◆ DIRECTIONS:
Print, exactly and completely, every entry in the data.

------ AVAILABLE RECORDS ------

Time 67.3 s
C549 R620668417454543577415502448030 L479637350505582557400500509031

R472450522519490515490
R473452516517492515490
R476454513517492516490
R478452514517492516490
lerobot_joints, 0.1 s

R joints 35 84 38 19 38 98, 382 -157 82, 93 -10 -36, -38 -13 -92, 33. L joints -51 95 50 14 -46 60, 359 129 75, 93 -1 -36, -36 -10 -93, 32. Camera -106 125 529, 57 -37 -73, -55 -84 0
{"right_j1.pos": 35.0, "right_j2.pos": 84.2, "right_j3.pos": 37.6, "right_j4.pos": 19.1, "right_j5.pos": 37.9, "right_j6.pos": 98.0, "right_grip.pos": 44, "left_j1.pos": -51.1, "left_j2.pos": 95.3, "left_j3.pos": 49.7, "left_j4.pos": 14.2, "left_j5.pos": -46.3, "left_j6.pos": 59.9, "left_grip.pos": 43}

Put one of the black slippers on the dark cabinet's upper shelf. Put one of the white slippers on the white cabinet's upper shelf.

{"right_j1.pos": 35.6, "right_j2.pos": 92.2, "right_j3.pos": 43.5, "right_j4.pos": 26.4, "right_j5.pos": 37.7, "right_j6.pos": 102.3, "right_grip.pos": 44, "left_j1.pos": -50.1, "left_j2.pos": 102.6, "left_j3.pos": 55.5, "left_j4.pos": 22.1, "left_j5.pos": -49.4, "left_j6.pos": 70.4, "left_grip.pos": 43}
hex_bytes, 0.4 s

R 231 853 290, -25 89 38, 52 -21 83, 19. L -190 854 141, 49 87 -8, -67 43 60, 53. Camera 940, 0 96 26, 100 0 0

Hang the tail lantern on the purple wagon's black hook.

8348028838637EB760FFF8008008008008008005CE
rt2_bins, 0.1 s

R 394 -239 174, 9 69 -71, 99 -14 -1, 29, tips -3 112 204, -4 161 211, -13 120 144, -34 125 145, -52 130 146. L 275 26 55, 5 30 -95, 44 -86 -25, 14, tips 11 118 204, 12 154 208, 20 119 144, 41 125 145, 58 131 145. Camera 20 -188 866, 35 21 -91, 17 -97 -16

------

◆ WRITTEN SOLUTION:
Time 67.3 s
C549 R620668417454543577415502448030 L479637350505582557400500509031

R472450522519490515490
R473452516517492515490
R476454513517492516490
R478452514517492516490
lerobot_joints, 0.1 s

R joints 35 84 38 19 38 98, 382 -157 82, 93 -10 -36, -38 -13 -92, 33. L joints -51 95 50 14 -46 60, 359 129 75, 93 -1 -36, -36 -10 -93, 32. Camera -106 125 529, 57 -37 -73, -55 -84 0
{"right_j1.pos": 35.0, "right_j2.pos": 84.2, "right_j3.pos": 37.6, "right_j4.pos": 19.1, "right_j5.pos": 37.9, "right_j6.pos": 98.0, "right_grip.pos": 44, "left_j1.pos": -51.1, "left_j2.pos": 95.3, "left_j3.pos": 49.7, "left_j4.pos": 14.2, "left_j5.pos": -46.3, "left_j6.pos": 59.9, "left_grip.pos": 43}

Put one of the black slippers on the dark cabinet's upper shelf. Put one of the white slippers on the white cabinet's upper shelf.

{"right_j1.pos": 35.6, "right_j2.pos": 92.2, "right_j3.pos": 43.5, "right_j4.pos": 26.4, "right_j5.pos": 37.7, "right_j6.pos": 102.3, "right_grip.pos": 44, "left_j1.pos": -50.1, "left_j2.pos": 102.6, "left_j3.pos": 55.5, "left_j4.pos": 22.1, "left_j5.pos": -49.4, "left_j6.pos": 70.4, "left_grip.pos": 43}
hex_bytes, 0.4 s

R 231 853 290, -25 89 38, 52 -21 83, 19. L -190 854 141, 49 87 -8, -67 43 60, 53. Camera 940, 0 96 26, 100 0 0

Hang the tail lantern on the purple wagon's black hook.

8348028838637EB760FFF8008008008008008005CE
rt2_bins, 0.1 s

R 394 -239 174, 9 69 -71, 99 -14 -1, 29, tips -3 112 204, -4 161 211, -13 120 144, -34 125 145, -52 130 146. L 275 26 55, 5 30 -95, 44 -86 -25, 14, tips 11 118 204, 12 154 208, 20 119 144, 41 125 145, 58 131 145. Camera 20 -188 866, 35 21 -91, 17 -97 -16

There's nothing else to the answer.